Friday, January 29, 2010

Zion

I just looked at pictures taken at Zion National Park today that featured Rob, Grandma Elwyn, Uncle Marty and Aunt Joan (the photographer). The jagged red rocks are lightly coated with snow and clouds. They reach up with abandon as if the river below them were a world away.

Enter Dietrich, for whom bedtime seems a world away (though not for his parents who see it is nearing 8 pm). He is singing and tapping on the dishwasher (at my knees): "Sunrise on the iceberg, all day long, until the moon comes up, Sunrise on the iceberg, all day long and then night comes and then the moon shows up - a dun dun dun - Sunrise on the iceberg all day all day long boom boom!" He goes on (and is now singing in the bathroom upstairs to Elliott and Ryan): "Airplane full of food, don't know what this was, it's a cardboard plane. An airplane full of food, it's an airplane full of food with nothing in it. Well I don't know why it's an airplane full of food, but I don't know why, Airplane full of food.".

Back to what I was saying about those mountains? Well, how can I top a sunrise all day long and an airplane full of food (is there any food on airplanes anymore?).

The mountains...one picture is of Rob by the muscley tree where Ryan and I had our engagement picture taken during a Utah trip with Joan and Marty in 2003. The tree looks just as strong now as it did then. It's lowest branch reaches out before going straight up like it is flexing its bicep to the mountains above. I was reading about famous Wisconsin trees and there is folklore that the trees with abrupt bends in their lower branches were shaped that way by native Americans and settlers to mark a trail. The limbs were pulled down when young and as they grew made an 'L' shape. Rob stands stoically by the tree, though I'm sure the day's hiking had plenty of laughter. Marty struck a "Carol" pose on a rock (did Rob let him get there first?) and I'm sure Joan recounted the hostess, Joy, who pretended there were no tables available. We had been hiking most of the day. It was almost two p.m., no tables, really? Joan somehow got past Joy and found us a table. How we were overJoyed-jokes followed for the rest of the day.

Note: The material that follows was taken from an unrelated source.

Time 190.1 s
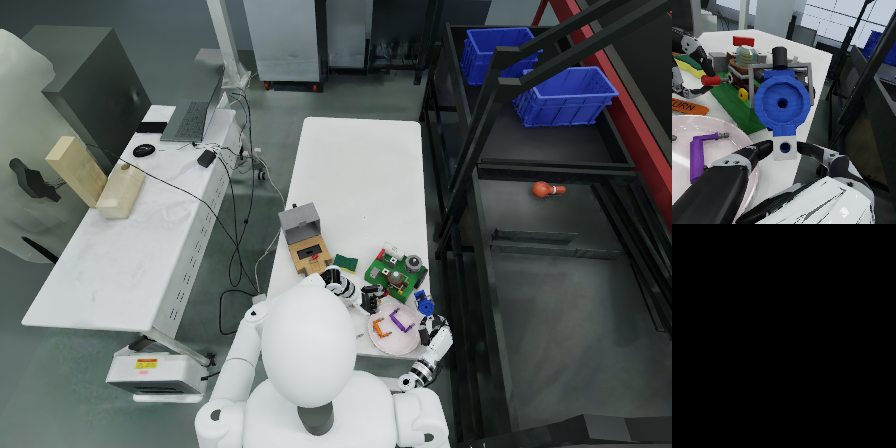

Grandma Elwyn looks especially relaxed in the pictures. When I told my Grandparents I would be making my first trip to the Rockies in the spring of 1994 I remember Grandma's face lighting up. "I just love the Rockies," she'd said. It had never dawned on me that someone who had lived in Wisconsin the whole time I knew her could have a fondness for another place. I brought her back a candle that she still has on a window sill. But tomorrow she comes back to Wisconsin. Her time in the Rockies this year has rejuvenated her and given her a new lease on life. I can imagine it will be hard to leave the desert where flowers are blooming and grass keeps living through the winter. Back here the snow has turned to rocky ice. Yesterday my eyeballs were cold. Not even in Northfield have I experienced that. But maybe Grandma will bring back with her some of the awe of the red cliffs of Zion and some of the tenaciousness of the desert. And soon, or at least in three months, it will be spring.